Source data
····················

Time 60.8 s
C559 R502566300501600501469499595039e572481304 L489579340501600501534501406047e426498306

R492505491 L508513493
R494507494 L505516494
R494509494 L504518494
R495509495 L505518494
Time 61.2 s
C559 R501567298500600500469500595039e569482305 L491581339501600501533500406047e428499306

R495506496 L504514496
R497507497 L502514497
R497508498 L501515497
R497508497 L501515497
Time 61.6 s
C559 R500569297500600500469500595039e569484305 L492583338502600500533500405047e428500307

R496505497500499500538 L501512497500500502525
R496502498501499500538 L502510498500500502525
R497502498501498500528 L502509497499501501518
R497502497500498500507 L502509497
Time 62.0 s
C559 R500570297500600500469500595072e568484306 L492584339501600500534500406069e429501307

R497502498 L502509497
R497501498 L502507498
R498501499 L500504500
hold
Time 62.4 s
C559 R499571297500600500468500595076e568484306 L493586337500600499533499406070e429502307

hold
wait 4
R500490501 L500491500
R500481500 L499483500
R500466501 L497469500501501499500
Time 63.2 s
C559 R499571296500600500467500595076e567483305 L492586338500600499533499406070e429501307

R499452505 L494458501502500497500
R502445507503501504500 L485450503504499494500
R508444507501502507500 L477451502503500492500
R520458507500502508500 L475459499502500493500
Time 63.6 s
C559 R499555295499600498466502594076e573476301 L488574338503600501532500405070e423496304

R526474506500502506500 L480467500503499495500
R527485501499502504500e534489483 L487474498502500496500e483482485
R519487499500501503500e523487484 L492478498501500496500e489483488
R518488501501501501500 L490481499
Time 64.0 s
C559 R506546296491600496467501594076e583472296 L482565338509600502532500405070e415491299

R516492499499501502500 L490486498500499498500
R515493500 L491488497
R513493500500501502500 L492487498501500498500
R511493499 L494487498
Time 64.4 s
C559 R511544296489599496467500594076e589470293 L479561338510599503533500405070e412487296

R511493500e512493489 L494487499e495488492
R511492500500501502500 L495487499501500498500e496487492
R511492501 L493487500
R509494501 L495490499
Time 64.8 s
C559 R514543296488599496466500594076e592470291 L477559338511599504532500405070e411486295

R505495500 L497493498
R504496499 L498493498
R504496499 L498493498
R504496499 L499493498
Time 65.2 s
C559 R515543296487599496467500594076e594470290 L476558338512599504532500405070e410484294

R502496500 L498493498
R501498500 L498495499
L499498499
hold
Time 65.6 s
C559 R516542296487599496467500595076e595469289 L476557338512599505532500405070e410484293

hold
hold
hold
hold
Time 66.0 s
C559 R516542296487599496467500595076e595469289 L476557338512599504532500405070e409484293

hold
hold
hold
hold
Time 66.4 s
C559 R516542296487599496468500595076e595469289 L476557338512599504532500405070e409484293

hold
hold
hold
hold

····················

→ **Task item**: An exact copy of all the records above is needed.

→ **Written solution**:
Time 60.8 s
C559 R502566300501600501469499595039e572481304 L489579340501600501534501406047e426498306

R492505491 L508513493
R494507494 L505516494
R494509494 L504518494
R495509495 L505518494
Time 61.2 s
C559 R501567298500600500469500595039e569482305 L491581339501600501533500406047e428499306

R495506496 L504514496
R497507497 L502514497
R497508498 L501515497
R497508497 L501515497
Time 61.6 s
C559 R500569297500600500469500595039e569484305 L492583338502600500533500405047e428500307

R496505497500499500538 L501512497500500502525
R496502498501499500538 L502510498500500502525
R497502498501498500528 L502509497499501501518
R497502497500498500507 L502509497
Time 62.0 s
C559 R500570297500600500469500595072e568484306 L492584339501600500534500406069e429501307

R497502498 L502509497
R497501498 L502507498
R498501499 L500504500
hold
Time 62.4 s
C559 R499571297500600500468500595076e568484306 L493586337500600499533499406070e429502307

hold
wait 4
R500490501 L500491500
R500481500 L499483500
R500466501 L497469500501501499500
Time 63.2 s
C559 R499571296500600500467500595076e567483305 L492586338500600499533499406070e429501307

R499452505 L494458501502500497500
R502445507503501504500 L485450503504499494500
R508444507501502507500 L477451502503500492500
R520458507500502508500 L475459499502500493500
Time 63.6 s
C559 R499555295499600498466502594076e573476301 L488574338503600501532500405070e423496304

R526474506500502506500 L480467500503499495500
R527485501499502504500e534489483 L487474498502500496500e483482485
R519487499500501503500e523487484 L492478498501500496500e489483488
R518488501501501501500 L490481499
Time 64.0 s
C559 R506546296491600496467501594076e583472296 L482565338509600502532500405070e415491299

R516492499499501502500 L490486498500499498500
R515493500 L491488497
R513493500500501502500 L492487498501500498500
R511493499 L494487498
Time 64.4 s
C559 R511544296489599496467500594076e589470293 L479561338510599503533500405070e412487296

R511493500e512493489 L494487499e495488492
R511492500500501502500 L495487499501500498500e496487492
R511492501 L493487500
R509494501 L495490499
Time 64.8 s
C559 R514543296488599496466500594076e592470291 L477559338511599504532500405070e411486295

R505495500 L497493498
R504496499 L498493498
R504496499 L498493498
R504496499 L499493498
Time 65.2 s
C559 R515543296487599496467500594076e594470290 L476558338512599504532500405070e410484294

R502496500 L498493498
R501498500 L498495499
L499498499
hold
Time 65.6 s
C559 R516542296487599496467500595076e595469289 L476557338512599505532500405070e410484293

hold
hold
hold
hold
Time 66.0 s
C559 R516542296487599496467500595076e595469289 L476557338512599504532500405070e409484293

hold
hold
hold
hold
Time 66.4 s
C559 R516542296487599496468500595076e595469289 L476557338512599504532500405070e409484293

hold
hold
hold
hold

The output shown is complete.